Thursday, May 6, 2010

homework 53

Part 2:
Taking this survey did not make uncomfortable like I thought it would. The questions were questions I would have answered if someone in the street had asked me the same questions. I thought that the Partnering - Romance - Sexuality section was going to be questions that would be a little to much to ask but I think that the survey was fine. I and I think that it asked questions that we need to know the answers that other people would pick. There were even questions that I did not think that would have been asked, but I think that is was good. The Self, politics, etc section really had me thinking. I had to stop and think hard about if I felt one way or the other or if i was lying to myself or not. At one point I did want to put down my answer for I feel insecure because at that moment I felt like someone would find out that I picked Exactly - Very much so but then I thought about it and said what will happen if someone finds out nothing.

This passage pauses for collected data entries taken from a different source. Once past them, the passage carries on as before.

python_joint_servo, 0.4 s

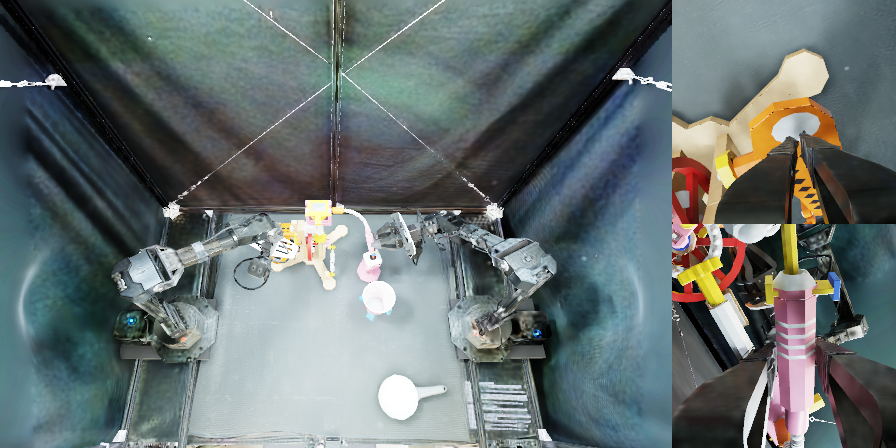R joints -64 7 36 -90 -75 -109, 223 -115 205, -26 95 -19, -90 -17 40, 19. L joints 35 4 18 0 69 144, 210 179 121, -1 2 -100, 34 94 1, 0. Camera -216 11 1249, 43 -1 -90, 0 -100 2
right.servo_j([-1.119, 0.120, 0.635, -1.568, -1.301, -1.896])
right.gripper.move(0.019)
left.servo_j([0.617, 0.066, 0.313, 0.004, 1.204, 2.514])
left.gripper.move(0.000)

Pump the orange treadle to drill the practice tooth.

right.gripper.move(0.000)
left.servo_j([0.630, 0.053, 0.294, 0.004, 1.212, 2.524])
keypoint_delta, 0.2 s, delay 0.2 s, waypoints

So I answered it and kept on moving through the survey.

Part 3:
I think that the results to the question to do "you do stupid things you don't particularly enjoy to fit in with your peers", most people say maybe when I think that the real answer is yes. But I think this shows me that I think little of people and that I feel most people don't have say on their life and that we get bossed around by other people or maybe a lot of people do not want to say that they have no mind of their. I mean the thing didn't answered the way I thought it would be at the same time there were few that I thought I was the only one that would say yes and some that I thought would say yes and end up saying no.